Der Autor beschreibt die aktuelle Stimmung innerhalb der Royal Family als angespannt und widersprüchlich. Besonders die Rolle von Andrews und Sarahs Töchtern, Prinzessin Beatrice (37) und Prinzessin Eugenie (36), sorge intern offenbar für Diskussionen.

"Ich denke, die Beziehung zwischen den Royals sowie Beatrice und Eugenie ist im Moment sehr widersprüchlich", erklärt Lownie. "Im einen Moment wird öffentlich gesagt, dass sie nicht nach Ascot eingeladen werden, und im nächsten Moment sind sie doch dort."

Royals gespalten

Der Royal-Experte glaubt, dass es innerhalb der Königsfamilie zwei Lager gebe. "Da sind Königin Camilla, Prinz William und Prinzessin Kate, die den Imageschaden sehen und sie auf Abstand halten wollen", sagt er. "Und dann ist da König Charles III., der etwas sentimental ist und sich verpflichtet fühlt, sie zu beschützen", so Lownie weiter.

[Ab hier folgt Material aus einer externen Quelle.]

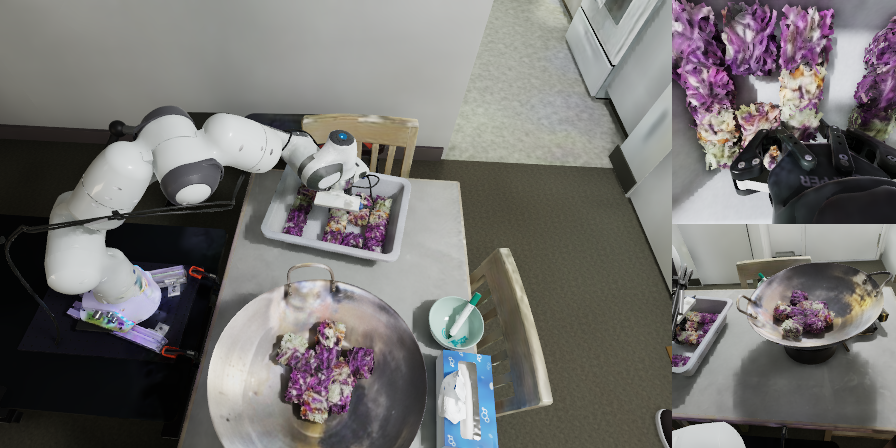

Auch Ex-Prinz Andrew selbst soll laut dem Autor weiterhin Einfluss ausüben. "Er könnte unter Druck von Prinz Andrew stehen, denn ich denke, es wurde ein Deal geschlossen, um ihn aus der Royal Lodge zu bekommen", behauptet Lownie. Der angebliche Deal habe gelautet: "Wir kümmern uns um deine Töchter." Deshalb könne Charles nun nur schwer von dieser Vereinbarung abrücken.